Hello all,
Hoping someone can help me out, as I’m out of things to try. I have seen a similar thread with Python, but haven’t found a fix with R. Basically I run my code and everything seems fine, no error codes, and the title shows in the output, but the sankey plot doesn’t appear.
I have tried:
- making sure my R and Plotly, as well as other libraries, are up to date
- double checking my variables have values instead of words
- making sure there are equal numbers of rows and that values progress (0 → 1, etc.)
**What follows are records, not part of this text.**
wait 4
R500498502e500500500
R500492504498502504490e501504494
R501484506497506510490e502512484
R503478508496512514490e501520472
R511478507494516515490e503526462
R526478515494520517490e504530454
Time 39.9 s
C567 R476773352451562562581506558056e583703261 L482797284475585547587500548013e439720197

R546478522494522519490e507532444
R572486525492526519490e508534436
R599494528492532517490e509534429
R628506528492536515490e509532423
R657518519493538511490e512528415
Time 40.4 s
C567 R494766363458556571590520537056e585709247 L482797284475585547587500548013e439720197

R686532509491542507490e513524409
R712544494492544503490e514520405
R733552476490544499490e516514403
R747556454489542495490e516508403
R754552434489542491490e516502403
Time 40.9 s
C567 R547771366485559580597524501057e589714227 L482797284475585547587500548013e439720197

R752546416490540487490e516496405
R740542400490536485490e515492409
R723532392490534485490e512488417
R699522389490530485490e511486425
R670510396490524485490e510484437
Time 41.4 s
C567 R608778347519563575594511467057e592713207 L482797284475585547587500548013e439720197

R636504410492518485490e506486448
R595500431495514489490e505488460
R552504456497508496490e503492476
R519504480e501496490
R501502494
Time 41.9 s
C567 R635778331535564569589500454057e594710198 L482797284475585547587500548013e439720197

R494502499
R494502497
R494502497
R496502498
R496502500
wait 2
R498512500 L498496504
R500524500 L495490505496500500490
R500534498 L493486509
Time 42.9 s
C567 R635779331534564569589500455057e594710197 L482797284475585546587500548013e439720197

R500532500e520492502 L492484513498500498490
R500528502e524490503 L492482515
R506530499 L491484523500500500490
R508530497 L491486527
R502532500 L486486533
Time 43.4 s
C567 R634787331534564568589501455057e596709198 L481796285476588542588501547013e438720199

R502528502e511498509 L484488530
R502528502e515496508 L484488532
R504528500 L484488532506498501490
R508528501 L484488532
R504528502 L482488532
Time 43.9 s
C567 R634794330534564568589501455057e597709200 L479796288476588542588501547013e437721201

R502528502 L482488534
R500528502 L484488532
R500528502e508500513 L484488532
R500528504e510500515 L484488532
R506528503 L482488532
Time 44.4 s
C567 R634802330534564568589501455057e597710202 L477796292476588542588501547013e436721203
- making my data into lists or vectors rather than a dataframe
- converting my data to json format
- commenting out different parts of the code to try to isolate the problem
- successfully plotting with networkD3 so I know that it should work
Apologies it starts with a large df if someone wants to run the same and see if it works for them.
Packages:
library(readODS) #read ods files
library(tidyverse) #Tidy packages
library(dplyr) #lots of functions - data manipulation
library(janitor) #helps with data cleaning
library(plotly) #interactive web graphs
Here’s my code for downloading the data (public GHG data):
#Map loop to download UK 2022 greenhouse gas emissions data from the UK Department for Energy Security and Net Zero
downloaded <- file.exists("UKGHG_2022.ods") #checks if file is downloaded in working directory
if(downloaded != T){ #if downloaded is not true
map2("https://assets.publishing.service.gov.uk/media/65c0d54663a23d000dc821ca/final-greenhouse-gas-emissions-2022-by-source-dataset.ods", #update this link when new data available
"UKGHG_2022.ods", download.file)} #else{print('data downloaded')} #name and download or print
#Read in ods file
GHG_UK22 <- read_ods(
path = "UKGHG_2022.ods",
sheet = 1, #define tab/sheet to read
col_names = TRUE, #use header row for column names
col_types = NULL, #guess data types
na = "", #treat blank cells as NA
skip = 0, #don't skip rows
formula_as_formula = FALSE, #values only
range = NULL,
row_names = FALSE, #no row names
strings_as_factors = TRUE) %>% #use factors
clean_names() %>% #clean column names to lowercase, with underscores
filter(year == "2022") #2022 only
Then I formatted data to have proper links and labels:
#Set up Sankey links dataframe - breakdown from GHGs to sectors to subsectors
links <- data.frame(source=c(paste0(GHG_UK2022$ghg_grouped), paste0(GHG_UK2022$tes_sector)),
target=c(paste0(GHG_UK2022$tes_sector), paste0(GHG_UK2022$tes_subsector)),
value=as.numeric(paste0(GHG_UK2022$emissions_mt_co2e)))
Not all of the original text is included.